Hancock pointed to the re-opening of gyms, restaurant dine-in areas, the zoo and Cherry Creek Mall as well as museums, saying that "it's great that, little by little, it's a little easier for people to get around and to see other people." But he stressed that Denverites need to continue to take such measures as wearing face masks, keeping social distance and washing their hands frequently. If the data starts to look ominous, restrictions could be tightened, Hancock said.
Once Leon reopens to the public, visitors will be required to wear masks, as they are at Englewood's Museum of Outdoor Arts and DAM. Nord said he, Dallimore and members of Leon's board of directors are still working out other protocols and how they will be communicated.
"We'll devise our own way of saying it, instead of just copying and pasting what others are doing," Nord said.
Colgan's opening won't look like a pre-pandemic gallery event, with 200 to 400 people crowding into Leon over the course of an evening. Instead, groups of eight people at a time will be welcomed into the 1,000-square-foot space starting in the late afternoon. At most, about 80 people will see the show on July 18, Dallimore said.
He said he and Nord, who usually would act as hosts for an opening, might spend most of the time just outside the gallery door "and pop in and out." If they were inside, it would limit the number of guests.
"It's not quite what I'm used to," Dallimore said. "But, hey, that's what the world is about right now. Whatever you're used to, that's not what we're doing now."

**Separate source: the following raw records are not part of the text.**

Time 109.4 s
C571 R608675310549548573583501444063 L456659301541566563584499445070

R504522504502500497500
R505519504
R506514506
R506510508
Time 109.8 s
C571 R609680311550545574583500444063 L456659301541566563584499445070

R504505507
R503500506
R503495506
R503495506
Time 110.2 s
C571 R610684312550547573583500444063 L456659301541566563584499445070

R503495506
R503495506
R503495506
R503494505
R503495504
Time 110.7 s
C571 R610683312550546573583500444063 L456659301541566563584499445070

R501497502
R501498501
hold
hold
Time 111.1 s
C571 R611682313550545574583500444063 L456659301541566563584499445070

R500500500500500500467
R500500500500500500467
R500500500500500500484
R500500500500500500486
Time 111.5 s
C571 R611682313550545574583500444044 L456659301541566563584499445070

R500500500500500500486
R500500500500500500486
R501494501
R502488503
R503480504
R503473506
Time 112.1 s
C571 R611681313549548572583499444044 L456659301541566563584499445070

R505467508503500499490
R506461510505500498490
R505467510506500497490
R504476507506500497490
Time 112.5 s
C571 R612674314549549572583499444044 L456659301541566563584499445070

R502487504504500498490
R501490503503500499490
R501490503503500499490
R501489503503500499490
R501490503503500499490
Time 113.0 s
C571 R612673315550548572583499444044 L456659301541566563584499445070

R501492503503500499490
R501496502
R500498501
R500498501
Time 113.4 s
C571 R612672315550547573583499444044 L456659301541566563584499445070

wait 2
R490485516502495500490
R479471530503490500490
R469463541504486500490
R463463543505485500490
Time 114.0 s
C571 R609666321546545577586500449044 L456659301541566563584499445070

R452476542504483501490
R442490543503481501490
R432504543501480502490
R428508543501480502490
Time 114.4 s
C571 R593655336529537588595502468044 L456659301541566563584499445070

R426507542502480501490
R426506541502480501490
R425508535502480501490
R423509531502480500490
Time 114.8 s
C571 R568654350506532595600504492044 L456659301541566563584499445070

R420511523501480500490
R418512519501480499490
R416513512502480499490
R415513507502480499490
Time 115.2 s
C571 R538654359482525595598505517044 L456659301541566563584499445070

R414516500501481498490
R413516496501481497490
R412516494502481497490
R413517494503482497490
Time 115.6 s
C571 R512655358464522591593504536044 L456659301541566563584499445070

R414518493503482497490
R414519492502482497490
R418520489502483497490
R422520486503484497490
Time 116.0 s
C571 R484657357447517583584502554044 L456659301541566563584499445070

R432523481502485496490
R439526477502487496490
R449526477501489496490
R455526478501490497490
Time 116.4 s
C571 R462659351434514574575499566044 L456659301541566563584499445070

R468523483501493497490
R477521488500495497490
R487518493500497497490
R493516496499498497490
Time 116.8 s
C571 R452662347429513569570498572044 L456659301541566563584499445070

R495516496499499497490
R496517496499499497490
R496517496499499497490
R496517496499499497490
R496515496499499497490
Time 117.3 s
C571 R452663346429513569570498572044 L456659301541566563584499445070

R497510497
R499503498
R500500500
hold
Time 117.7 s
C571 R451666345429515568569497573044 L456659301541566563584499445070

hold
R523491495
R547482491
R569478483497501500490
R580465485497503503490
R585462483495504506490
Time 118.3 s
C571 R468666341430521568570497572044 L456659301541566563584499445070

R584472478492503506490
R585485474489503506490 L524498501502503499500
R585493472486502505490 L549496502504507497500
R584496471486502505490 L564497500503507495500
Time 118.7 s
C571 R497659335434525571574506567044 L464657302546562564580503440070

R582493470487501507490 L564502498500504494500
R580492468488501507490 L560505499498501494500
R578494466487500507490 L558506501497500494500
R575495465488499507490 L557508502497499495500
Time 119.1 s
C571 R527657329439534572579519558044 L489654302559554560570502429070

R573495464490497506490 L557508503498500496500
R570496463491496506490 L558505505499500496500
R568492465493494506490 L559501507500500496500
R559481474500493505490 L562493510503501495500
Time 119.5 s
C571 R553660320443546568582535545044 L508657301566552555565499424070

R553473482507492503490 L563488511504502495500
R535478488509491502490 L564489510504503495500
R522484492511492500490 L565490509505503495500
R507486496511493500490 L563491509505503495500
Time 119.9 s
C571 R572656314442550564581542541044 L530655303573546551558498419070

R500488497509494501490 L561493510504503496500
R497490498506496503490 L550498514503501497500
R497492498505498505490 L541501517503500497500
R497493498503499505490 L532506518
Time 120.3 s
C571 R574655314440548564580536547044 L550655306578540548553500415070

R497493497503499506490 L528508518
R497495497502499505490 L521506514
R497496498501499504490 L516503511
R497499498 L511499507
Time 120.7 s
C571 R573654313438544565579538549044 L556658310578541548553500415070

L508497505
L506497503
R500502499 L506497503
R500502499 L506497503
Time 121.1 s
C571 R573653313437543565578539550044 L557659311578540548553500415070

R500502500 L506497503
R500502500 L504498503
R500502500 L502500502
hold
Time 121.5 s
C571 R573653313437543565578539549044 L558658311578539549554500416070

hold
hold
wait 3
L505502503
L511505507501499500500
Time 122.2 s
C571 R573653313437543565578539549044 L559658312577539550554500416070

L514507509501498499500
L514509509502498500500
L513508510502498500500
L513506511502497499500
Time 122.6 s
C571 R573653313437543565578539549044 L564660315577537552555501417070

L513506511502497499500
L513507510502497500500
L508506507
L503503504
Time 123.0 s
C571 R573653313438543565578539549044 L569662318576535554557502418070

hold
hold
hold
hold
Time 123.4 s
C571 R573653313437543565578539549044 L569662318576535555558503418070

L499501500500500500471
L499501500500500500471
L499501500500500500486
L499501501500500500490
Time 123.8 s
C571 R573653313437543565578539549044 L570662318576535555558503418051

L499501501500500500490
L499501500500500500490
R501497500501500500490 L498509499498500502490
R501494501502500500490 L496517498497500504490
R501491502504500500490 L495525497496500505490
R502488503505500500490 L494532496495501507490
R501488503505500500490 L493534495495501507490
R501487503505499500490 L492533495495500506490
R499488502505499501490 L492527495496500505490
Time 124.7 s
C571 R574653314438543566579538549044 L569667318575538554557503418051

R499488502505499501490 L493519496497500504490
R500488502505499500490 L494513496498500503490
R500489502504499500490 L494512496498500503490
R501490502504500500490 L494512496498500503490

Leon had hosted a performance art series as a live event in the gallery the last two years. This year, Nord learned to live-stream performances using social media platforms. Could he put that skill acquired during the coronavirus era to use to digitally welcome visitors on opening night? Dallimore was hesitant.
"You've got to see works of art in person," Dallimore said, adding that watching from your home computer as people wander the gallery might not be much of a draw.
But "who knows? People watch people's lawn cameras," Dallimore said. "Who knows what people will watch these days?"
Visitors might not want to physically come to an opening, Dallimore said, adding he hasn't yet felt comfortable attending openings at other galleries. He's expecting larger-than-pre-pandemic-usual numbers at Leon in the days following the opening. Depending on demand, visitors might have to reserve times to visit the gallery after the opening as they will have to do for opening night.
Leon had initially expected to reopen with a joint exhibition by multimedia artists Marsha Mack and Lindsay Smith Gustave. That show has been delayed indefinitely, in part because the artists had struggled to access studio space during the pandemic shutdown, and in part because they had begun to question the relevancy of their planned show, which would have focused on the natural world, as protests over racism focused attention on issues of equity.
Nord had first seen and been struck by Colgan's work last year when he was helping choose participants in Month of Photography Denver, an art fair that involves galleries across the metro area. The show at Leon by the Colorado-born Colgan will be drawn from a trip she made to Ghana, where her mother has roots, as part of her MFA studies at the University of Colorado Boulder. Colgan's work explores her own complex identity as well as West African history, the slave trade and the cold welcome Irish immigrants such as some of her relatives found in America.
The upending of Leon's schedule by the pandemic opened a window for a show that Nord and Dallimore say is right for this moment.